Октябришна вздрогнула и побледнела, как будто снова главного блудня увидела.
– А вы видели, как я… Как у меня… И огонь…
– Видела, мила дочь. Все видела. Против блудней у октябричей нет заговора. А этот и подавно применить никто бы не догадался, хоть ложись да помирай. А ты придумала. И скажу теперь тебе, мила дочь, что гондыр, лесная кость, обшибался. Будет после моей смерти в этом лесу новая убыр, которая из его шкуры драной
чучело сделает, а из печенки – гуляш, – и взгляд Макмыр пронзил, пробуравил душу рыжеволосой девушки насквозь, заглянул в самые пыльные уголки ее души, в самое сердце – и ничто под ним не спряталось, не утаилось, не потерялось. – Ты будешь новой убыр в этом лесу, Находка.
– Но я не хочу никого есть!..
– Это дело вкуса, конечно. Но когда к тебе такие вот оболтусы вроде вас на огонек заглянут… Короче, я бы на твоем месте не зарекалась.
– И мне надо спешить!..
– Откуда сама будешь?
– Из Октябрьского…
– Ха, – самодовольно растянула запавшие губы в беззубой улыбке Макмыр. – Не спеши, забудь про него, мила дочь. До своего Октябрьского ты теперь не скоро доберешься. Тамошняя убыр со мной до самой смерти здороваться не будет, что я у нее такую девку перехватила. Да так ей, бестолковой, и надо. Куда она раньше смотрела?

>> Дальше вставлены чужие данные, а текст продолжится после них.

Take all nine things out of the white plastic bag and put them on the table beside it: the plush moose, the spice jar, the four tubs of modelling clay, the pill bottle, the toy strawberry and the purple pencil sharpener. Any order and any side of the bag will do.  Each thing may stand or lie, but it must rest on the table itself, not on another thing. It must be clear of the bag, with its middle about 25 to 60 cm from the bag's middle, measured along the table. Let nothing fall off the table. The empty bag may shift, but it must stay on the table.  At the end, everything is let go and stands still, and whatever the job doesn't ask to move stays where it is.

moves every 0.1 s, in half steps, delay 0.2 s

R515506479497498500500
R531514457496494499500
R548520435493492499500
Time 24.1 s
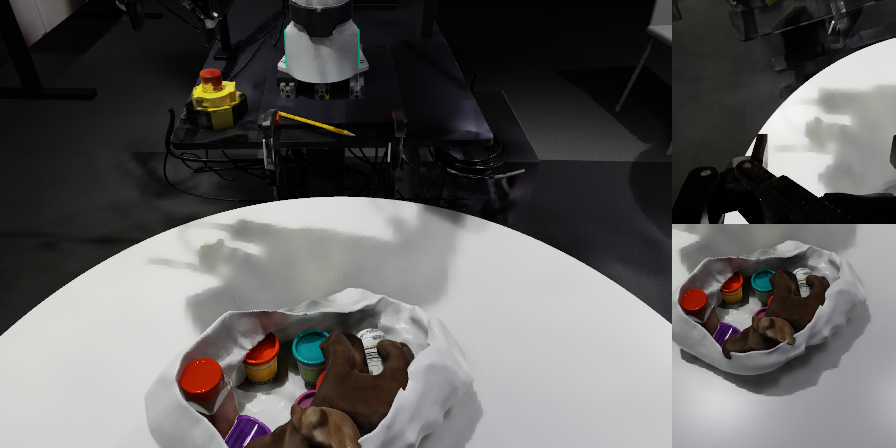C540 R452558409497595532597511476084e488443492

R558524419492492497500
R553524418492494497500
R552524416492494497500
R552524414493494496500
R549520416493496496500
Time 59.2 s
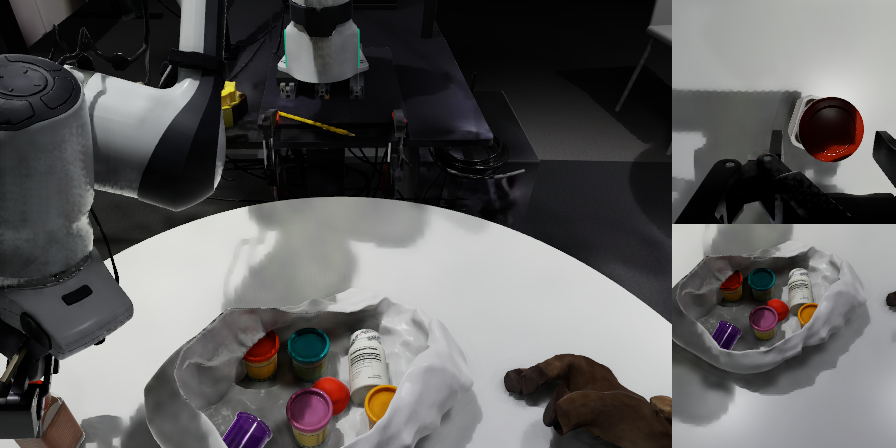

– Да я в городе с пятнадцати лет жила… – нехотя проговорила Находка, морщась, как от боли при одном воспоминании о своей городской жизни.
– Ишь, городская фифа… – неодобрительно покачала головой убыр. – Знаю я ваше
городское житье… Балы, золоченые телеги… с навесами… чуни хрустальные и… и…
Она поскребла по сусекам своей памяти на предмет еще каких-нибудь ассоциаций к манящему и искушающему понятию "город" и выговорила со смаком кучерявое слово:
– …перманент.
– Да что вы, убыр Макмыр, я там работала…
– Работала она… В городе-то. Полы, поди, мыла, да пыль вытирала, – произнесла Макмыр таким тоном, как будто в ее понятии мытье полов, вытирание пыли и посещение балов на золоченых телегах и в хрустальных чунях с перманентом стояли на одной доске.
– Да… – отчего-то смутилась октябришна, как будто старуха была права.
– Ну, ничего, мила дочь, – успокаивающе похлопала ее по плечу старуха. – У нас к
лесному житью быстро взад привыкнешь. А сейчас ко мне полетели. Там и поговорим.
Она кивнула на корыто.
– Я не умею, – затрясла головой октябришна. – Это ее… Сер… рафима… управляла.
– Ты? – удивленно вытаращила на царевну серые очи из-под нависших бровей старуха.
– А ты-то откуда умеешь? Тебе до убыр как пешком до какой-нибудь Нени Чупецкой. Или Лукоморья. Это я не приглядываясь вижу, девка!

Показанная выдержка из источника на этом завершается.